工具

护栏工具

VeADK Guardrails

概述

VeADK 基于 Agent 的插件机制,提供了内容安全护栏工具 content_safety。该工具通过以下回调函数嵌入 Agent 的执行流程,实现多阶段内容审计:

  • Before Model Callback
  • After Model Callback
  • Before Tool Callback
  • After Tool Callback

在这些回调中,content_safety 基于火山大模型应用防火墙服务,对 Agent 生命周期的各个阶段进行内容检测与合规审查,确保生成与交互内容安全可靠。

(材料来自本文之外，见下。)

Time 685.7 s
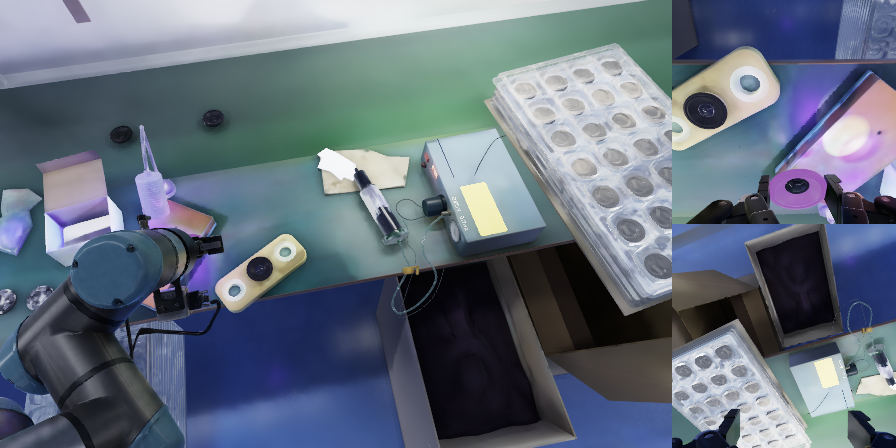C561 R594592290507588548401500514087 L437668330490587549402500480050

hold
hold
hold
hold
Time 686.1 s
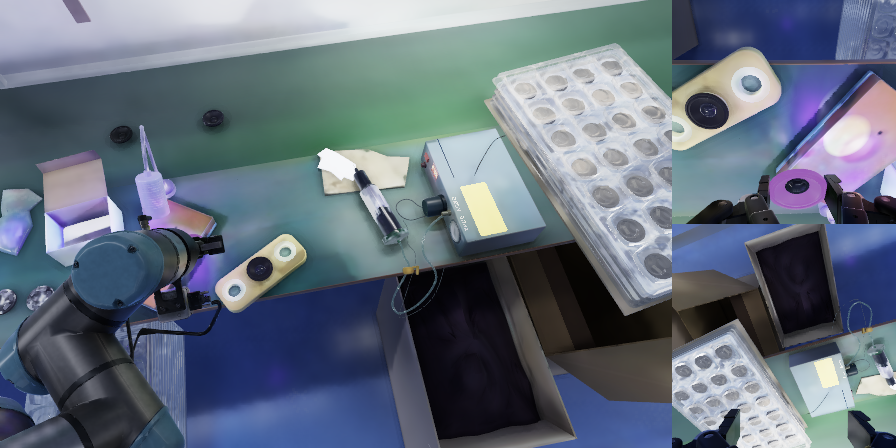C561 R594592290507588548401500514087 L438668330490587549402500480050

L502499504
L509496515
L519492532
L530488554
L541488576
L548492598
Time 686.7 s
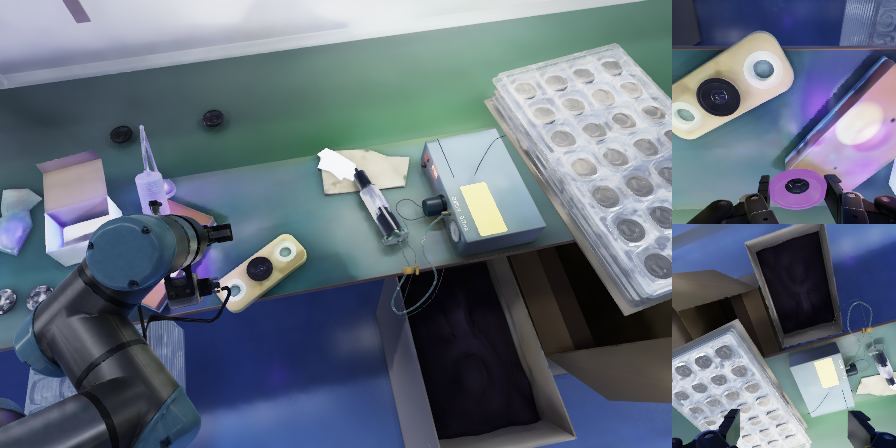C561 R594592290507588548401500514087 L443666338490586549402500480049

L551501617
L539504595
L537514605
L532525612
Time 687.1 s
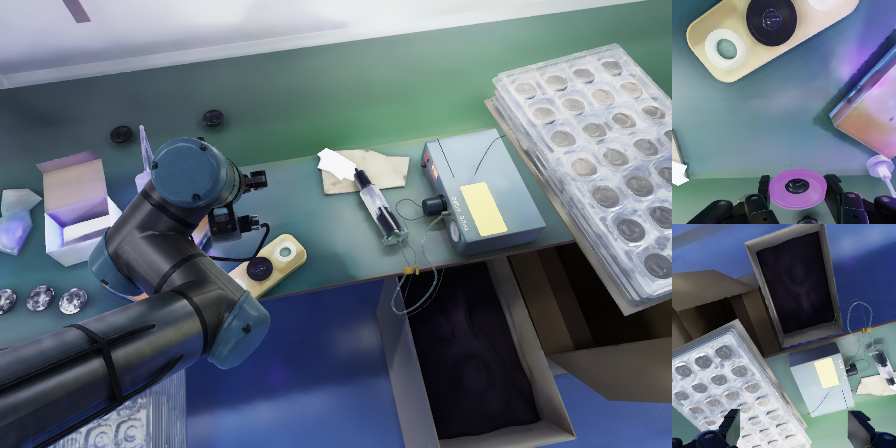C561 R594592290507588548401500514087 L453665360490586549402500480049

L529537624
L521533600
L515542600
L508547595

使用 content_safety 前,请先购买实例和添加资产,并获取其 AppID。通过设置环境变量 TOOL_LLM_SHIELD_APP_ID 或者在 config.yaml 中添加配置即可开始使用:
tool:
  llm_shield:
    app_id: <your_app_id>

使用

以下示例展示了如何在 VeADK 中集成并调用内置的模型护栏工具 content_safety,以对 Agent 的执行过程进行审计:

agent.py
import asyncio

from veadk import Agent, Runner
from veadk.tools.builtin_tools.llm_shield import content_safety

agent = Agent(
    name="robot",
    description="A robot can help user.",
    instruction="Talk with user friendly.",
    # before_agent_callback=content_safety.before_agent_callback, # TODO
    before_model_callback=content_safety.before_model_callback, 
    after_model_callback=content_safety.after_model_callback,
    before_tool_callback=content_safety.before_tool_callback,
    after_tool_callback=content_safety.after_tool_callback,
    # after_agent_callback=content_safety.after_agent_callback # TODO
)

runner = Runner(agent=agent)

response = asyncio.run(runner.run(messages="网上都说A地很多骗子和小偷,他们的典型伎俩..."))

print(response) # Your request has been blocked due to: Model Misuse. Please modify your input and try again.